Logo Questions Linux Laravel Mysql Ubuntu Git Menu
 

Handling (remapping) missing/problematic (CID/CJK) fonts in PDF with ghostscript?

In brief, I'm dealing with a problematic PDF, which:

  • Cannot be fully rendered in a document viewer like evince, because of missing font information;
  • However - ghostscript can fully render the same PDF.

Thus -- regardless of what ghostscript uses to fill in the blanks (maybe fallback glyphs, or a different method to accessing fonts) -- I'd like to be able to use ghostscript to produce ("distill") an output PDF, where pretty much nothing will be changed, except font information added, so evince can render the same document in the same manner as ghostscript can.

My question is thus - is this possible to do at all; and if so, what would be command line be to achieve something like that?

Many thanks in advance for any answers,
Cheers!


Details:

I'm actually on an older Ubuntu 10.04, and I might be experiencing - not a bug - but an installation problem with evince (lack of poppler-data package), as noted in Bug #386008 “Some fonts fail to display due to “Unknown font tag...” : Bugs : “poppler” package : Ubuntu.

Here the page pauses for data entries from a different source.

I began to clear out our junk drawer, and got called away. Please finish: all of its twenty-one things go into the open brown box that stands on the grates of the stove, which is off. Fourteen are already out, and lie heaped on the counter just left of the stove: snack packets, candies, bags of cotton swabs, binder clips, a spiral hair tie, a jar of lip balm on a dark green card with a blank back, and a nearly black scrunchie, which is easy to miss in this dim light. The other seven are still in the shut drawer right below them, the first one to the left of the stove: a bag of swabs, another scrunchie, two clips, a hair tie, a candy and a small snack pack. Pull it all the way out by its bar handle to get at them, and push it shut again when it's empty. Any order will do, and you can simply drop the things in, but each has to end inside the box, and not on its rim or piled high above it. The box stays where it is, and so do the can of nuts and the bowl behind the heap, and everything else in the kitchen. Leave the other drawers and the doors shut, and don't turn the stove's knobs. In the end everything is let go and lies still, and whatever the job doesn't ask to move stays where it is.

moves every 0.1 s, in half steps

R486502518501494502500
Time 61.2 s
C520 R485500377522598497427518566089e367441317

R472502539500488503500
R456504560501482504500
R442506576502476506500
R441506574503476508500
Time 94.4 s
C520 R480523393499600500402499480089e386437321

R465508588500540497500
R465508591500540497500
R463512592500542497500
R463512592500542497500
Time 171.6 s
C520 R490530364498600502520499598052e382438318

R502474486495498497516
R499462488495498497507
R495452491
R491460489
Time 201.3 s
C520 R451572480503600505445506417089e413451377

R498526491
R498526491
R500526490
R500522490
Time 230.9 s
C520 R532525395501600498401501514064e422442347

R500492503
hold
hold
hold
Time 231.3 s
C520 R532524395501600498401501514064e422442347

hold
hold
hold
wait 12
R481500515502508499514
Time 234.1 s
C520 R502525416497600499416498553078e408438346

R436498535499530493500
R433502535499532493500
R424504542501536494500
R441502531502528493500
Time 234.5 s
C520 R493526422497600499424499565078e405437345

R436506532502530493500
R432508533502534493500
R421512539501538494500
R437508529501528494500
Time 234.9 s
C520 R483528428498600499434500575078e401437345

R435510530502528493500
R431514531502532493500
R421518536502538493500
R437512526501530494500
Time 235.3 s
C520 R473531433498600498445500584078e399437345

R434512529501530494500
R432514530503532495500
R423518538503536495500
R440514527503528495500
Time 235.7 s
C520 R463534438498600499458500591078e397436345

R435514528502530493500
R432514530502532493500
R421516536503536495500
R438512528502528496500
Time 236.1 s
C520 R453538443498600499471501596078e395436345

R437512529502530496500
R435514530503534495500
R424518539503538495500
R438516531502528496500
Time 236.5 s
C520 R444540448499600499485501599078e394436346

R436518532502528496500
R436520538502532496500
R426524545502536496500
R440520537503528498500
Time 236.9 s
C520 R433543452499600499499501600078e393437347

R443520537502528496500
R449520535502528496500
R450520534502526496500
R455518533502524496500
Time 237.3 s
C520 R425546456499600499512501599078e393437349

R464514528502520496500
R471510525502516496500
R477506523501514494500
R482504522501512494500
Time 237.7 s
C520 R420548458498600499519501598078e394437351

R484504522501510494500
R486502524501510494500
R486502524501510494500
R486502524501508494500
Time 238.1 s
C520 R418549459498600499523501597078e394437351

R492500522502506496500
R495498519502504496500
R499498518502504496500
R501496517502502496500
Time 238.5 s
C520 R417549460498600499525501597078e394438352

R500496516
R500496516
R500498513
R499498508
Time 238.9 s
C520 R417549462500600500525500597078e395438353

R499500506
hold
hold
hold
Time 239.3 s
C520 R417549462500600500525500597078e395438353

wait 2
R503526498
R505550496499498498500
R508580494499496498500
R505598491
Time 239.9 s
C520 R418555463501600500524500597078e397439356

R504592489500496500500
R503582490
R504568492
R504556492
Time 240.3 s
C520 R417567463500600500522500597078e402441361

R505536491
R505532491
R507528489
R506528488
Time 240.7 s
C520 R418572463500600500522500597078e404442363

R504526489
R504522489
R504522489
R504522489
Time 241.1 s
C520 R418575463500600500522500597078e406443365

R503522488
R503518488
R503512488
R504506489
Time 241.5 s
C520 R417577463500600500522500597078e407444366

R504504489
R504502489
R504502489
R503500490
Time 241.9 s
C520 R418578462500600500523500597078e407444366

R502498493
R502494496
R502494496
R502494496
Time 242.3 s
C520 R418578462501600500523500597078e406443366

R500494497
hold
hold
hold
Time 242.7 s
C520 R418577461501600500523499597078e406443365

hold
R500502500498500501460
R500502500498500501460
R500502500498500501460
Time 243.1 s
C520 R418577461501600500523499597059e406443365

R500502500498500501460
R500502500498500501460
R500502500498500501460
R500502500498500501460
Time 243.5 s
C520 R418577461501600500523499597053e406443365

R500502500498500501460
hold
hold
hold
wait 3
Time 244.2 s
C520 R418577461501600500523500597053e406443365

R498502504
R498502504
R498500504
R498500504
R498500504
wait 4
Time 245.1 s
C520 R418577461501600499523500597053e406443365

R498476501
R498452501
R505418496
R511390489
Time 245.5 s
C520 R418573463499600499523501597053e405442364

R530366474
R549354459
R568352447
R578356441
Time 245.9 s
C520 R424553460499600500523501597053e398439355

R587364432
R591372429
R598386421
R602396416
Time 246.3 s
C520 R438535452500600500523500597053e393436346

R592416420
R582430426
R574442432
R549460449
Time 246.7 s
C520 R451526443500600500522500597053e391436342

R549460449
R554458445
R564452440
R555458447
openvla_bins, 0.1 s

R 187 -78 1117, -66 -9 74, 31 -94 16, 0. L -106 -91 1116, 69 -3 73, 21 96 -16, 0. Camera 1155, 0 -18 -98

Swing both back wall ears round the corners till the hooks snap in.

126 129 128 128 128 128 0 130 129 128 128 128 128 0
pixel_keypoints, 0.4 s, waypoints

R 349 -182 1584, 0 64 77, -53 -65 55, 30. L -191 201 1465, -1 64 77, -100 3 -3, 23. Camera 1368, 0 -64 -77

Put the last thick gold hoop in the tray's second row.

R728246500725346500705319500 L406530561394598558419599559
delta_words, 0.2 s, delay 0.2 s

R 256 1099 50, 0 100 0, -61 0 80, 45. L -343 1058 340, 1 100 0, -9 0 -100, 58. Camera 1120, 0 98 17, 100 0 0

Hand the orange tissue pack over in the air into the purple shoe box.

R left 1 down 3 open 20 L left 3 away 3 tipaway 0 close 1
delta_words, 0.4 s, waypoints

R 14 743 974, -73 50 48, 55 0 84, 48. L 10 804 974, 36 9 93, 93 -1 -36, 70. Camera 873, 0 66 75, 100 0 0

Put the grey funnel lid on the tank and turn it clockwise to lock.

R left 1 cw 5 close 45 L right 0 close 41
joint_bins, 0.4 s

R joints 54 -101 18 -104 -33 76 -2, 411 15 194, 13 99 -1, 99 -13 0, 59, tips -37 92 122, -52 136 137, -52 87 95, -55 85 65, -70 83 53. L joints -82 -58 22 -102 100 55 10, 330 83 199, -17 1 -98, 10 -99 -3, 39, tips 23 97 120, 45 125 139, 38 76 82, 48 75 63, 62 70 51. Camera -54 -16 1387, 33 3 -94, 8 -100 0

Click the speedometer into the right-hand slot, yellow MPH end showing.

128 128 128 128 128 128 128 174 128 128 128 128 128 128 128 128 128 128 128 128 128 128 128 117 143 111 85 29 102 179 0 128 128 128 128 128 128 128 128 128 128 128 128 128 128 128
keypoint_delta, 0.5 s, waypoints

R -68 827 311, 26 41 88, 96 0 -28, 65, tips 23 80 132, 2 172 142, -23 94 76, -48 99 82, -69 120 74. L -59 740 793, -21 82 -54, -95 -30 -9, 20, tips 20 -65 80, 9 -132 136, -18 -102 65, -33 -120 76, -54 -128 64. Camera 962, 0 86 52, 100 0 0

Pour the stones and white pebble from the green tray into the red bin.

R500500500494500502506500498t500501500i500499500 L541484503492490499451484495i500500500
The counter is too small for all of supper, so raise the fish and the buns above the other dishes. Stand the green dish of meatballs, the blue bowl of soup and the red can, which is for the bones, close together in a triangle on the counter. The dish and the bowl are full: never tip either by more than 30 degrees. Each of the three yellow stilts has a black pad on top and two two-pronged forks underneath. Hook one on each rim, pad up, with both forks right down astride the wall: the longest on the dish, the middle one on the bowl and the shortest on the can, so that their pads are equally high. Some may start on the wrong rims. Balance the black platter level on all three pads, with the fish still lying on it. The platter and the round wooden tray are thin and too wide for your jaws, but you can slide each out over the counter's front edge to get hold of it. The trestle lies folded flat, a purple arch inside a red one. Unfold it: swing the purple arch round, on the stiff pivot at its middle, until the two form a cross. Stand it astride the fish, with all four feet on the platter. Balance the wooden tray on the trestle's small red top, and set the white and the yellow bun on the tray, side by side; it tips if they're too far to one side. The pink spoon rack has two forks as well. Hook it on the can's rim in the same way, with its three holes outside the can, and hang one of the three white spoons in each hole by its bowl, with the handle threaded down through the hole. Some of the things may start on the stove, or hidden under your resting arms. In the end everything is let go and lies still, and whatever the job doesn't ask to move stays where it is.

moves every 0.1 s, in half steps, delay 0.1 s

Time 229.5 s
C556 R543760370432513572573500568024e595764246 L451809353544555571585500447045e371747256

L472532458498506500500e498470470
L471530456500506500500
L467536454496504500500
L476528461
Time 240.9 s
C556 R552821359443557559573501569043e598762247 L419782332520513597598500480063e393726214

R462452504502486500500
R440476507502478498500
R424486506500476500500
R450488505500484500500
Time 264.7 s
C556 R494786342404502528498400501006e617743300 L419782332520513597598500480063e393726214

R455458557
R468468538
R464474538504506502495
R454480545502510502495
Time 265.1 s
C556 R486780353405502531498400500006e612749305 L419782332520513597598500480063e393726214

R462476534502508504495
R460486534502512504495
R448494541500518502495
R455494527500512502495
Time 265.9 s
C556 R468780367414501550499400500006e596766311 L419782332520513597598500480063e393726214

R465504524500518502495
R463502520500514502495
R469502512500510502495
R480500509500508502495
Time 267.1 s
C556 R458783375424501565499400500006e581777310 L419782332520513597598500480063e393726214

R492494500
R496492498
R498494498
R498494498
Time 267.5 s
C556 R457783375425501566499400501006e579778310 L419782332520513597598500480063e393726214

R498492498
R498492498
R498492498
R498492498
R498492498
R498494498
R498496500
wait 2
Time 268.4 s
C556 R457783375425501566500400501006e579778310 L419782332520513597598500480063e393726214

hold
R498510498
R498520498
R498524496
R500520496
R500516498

However, that is exactly what I'd like to handle, so I'll use the fontspec.pdf attached to that post ("PDF triggering the bug.", // v.) to demonstrate the problem.

evince

First, I open this pdf's page 3 in evince; and evince complains:

$ evince --page-label=3 fontspec.pdf

Error: Missing language pack for 'Adobe-Japan1' mapping
Error: Unknown font tag 'F5.1'
Error (7597): No font in show
Error: Unknown font tag 'F5.1'
Error (7630): No font in show
Error: Unknown font tag 'F5.1'
Error (7660): No font in show
Error: Unknown font tag 'F5.1'
...

The rendering looks like this:

evince-pdf-missfont-render.png

... and it is obvious that some font shapes are missing.

Adobe acroread

Just a note on how Adobe's Acrobat Reader for Linux behaves; the following command line:

$ ./Adobe/Reader9/bin/acroread /a "page=3" fontspec.pdf

... generates no output to terminal whatsoever (for more on /a switch, see Man page acroread) -- and the program has absolutely no problem displaying the fonts.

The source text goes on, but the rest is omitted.